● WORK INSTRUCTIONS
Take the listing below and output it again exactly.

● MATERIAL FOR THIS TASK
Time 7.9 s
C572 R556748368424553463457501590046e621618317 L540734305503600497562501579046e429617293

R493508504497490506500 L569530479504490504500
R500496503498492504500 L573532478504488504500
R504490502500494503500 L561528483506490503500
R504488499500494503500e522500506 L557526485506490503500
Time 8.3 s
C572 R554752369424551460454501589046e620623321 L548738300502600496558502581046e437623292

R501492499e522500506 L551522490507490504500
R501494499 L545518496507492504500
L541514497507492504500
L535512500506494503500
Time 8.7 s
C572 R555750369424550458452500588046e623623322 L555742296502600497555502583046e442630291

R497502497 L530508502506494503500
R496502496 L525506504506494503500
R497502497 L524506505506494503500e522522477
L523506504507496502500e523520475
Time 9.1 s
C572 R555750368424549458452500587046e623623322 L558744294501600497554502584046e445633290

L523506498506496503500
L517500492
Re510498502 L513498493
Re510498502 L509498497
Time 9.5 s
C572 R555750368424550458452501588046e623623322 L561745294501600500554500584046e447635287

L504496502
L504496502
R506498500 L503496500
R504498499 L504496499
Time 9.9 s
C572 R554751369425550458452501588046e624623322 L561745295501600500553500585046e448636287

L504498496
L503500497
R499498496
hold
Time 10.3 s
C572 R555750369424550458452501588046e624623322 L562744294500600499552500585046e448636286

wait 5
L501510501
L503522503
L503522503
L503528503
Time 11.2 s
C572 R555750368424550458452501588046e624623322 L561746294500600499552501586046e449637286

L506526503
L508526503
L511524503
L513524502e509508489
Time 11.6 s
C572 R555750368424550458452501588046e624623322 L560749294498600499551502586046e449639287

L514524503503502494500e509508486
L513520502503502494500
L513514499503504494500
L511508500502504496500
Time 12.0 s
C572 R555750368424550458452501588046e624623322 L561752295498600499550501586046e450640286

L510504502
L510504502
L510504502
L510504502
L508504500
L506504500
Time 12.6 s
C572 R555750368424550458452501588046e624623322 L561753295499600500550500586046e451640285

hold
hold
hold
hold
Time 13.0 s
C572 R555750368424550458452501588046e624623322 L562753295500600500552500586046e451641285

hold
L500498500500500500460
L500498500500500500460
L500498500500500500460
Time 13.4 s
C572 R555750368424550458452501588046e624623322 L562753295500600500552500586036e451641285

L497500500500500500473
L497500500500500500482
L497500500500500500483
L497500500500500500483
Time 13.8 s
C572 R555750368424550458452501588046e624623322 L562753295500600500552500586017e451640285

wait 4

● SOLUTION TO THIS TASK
Time 7.9 s
C572 R556748368424553463457501590046e621618317 L540734305503600497562501579046e429617293

R493508504497490506500 L569530479504490504500
R500496503498492504500 L573532478504488504500
R504490502500494503500 L561528483506490503500
R504488499500494503500e522500506 L557526485506490503500
Time 8.3 s
C572 R554752369424551460454501589046e620623321 L548738300502600496558502581046e437623292

R501492499e522500506 L551522490507490504500
R501494499 L545518496507492504500
L541514497507492504500
L535512500506494503500
Time 8.7 s
C572 R555750369424550458452500588046e623623322 L555742296502600497555502583046e442630291

R497502497 L530508502506494503500
R496502496 L525506504506494503500
R497502497 L524506505506494503500e522522477
L523506504507496502500e523520475
Time 9.1 s
C572 R555750368424549458452500587046e623623322 L558744294501600497554502584046e445633290

L523506498506496503500
L517500492
Re510498502 L513498493
Re510498502 L509498497
Time 9.5 s
C572 R555750368424550458452501588046e623623322 L561745294501600500554500584046e447635287

L504496502
L504496502
R506498500 L503496500
R504498499 L504496499
Time 9.9 s
C572 R554751369425550458452501588046e624623322 L561745295501600500553500585046e448636287

L504498496
L503500497
R499498496
hold
Time 10.3 s
C572 R555750369424550458452501588046e624623322 L562744294500600499552500585046e448636286

wait 5
L501510501
L503522503
L503522503
L503528503
Time 11.2 s
C572 R555750368424550458452501588046e624623322 L561746294500600499552501586046e449637286

L506526503
L508526503
L511524503
L513524502e509508489
Time 11.6 s
C572 R555750368424550458452501588046e624623322 L560749294498600499551502586046e449639287

L514524503503502494500e509508486
L513520502503502494500
L513514499503504494500
L511508500502504496500
Time 12.0 s
C572 R555750368424550458452501588046e624623322 L561752295498600499550501586046e450640286

L510504502
L510504502
L510504502
L510504502
L508504500
L506504500
Time 12.6 s
C572 R555750368424550458452501588046e624623322 L561753295499600500550500586046e451640285

hold
hold
hold
hold
Time 13.0 s
C572 R555750368424550458452501588046e624623322 L562753295500600500552500586046e451641285

hold
L500498500500500500460
L500498500500500500460
L500498500500500500460
Time 13.4 s
C572 R555750368424550458452501588046e624623322 L562753295500600500552500586036e451641285

L497500500500500500473
L497500500500500500482
L497500500500500500483
L497500500500500500483
Time 13.8 s
C572 R555750368424550458452501588046e624623322 L562753295500600500552500586017e451640285

wait 4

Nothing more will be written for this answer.